Abstract

ABSTRACT Since its founding in 1873, the Lower Austrian Regional Agricultural, Pomiculture and Viniculture School in Feldsberg, Lower Austria – today Valtice, Czech Republic – has played an important role in the local community. This secondary school has educated agricultural workers as well as provided continuing education for people in the region and beyond. Picture postcards from the turn of the twentieth century show the school with other notable town landmarks, reflecting its importance in the small, predominantly German-speaking border community. The Paris Peace Conference awarded Feldsberg/Valtice, a historically Lower Austrian town, to Czechoslovakia after the First World War. Analysis of this agricultural school provides a way to examine post-war borderlands from a regional perspective. The secondary educational institution became a point of conflict as the new Czechoslovak state transformed it from a German-speaking Lower Austrian school to a Czech-speaking one in Moravia. The Czechification of the agricultural institution in Feldsberg/Valtice was part of a larger effort to build a Czechoslovak national state.

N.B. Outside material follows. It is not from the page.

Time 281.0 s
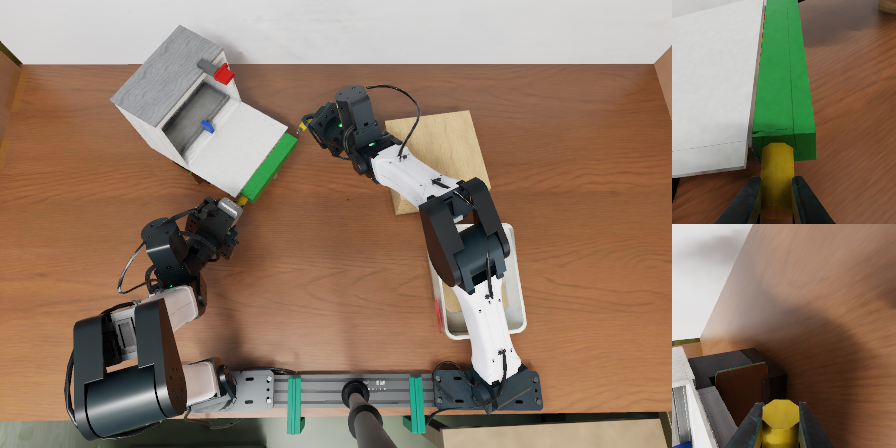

The author examines the life of the Lower Austrian school’s last German director, Matthias Arthold, who first studied at the school and then worked at other institutions across Lower Austria and Moravia, before becoming the Feldsberg/Valtice school’s director in 1908. Analysis of the alumni associations, one German, founded in 1913, and the other Czech, founded in 1924, illuminates the legacy of local elites and institutions that the provincial-turned-international border transformed.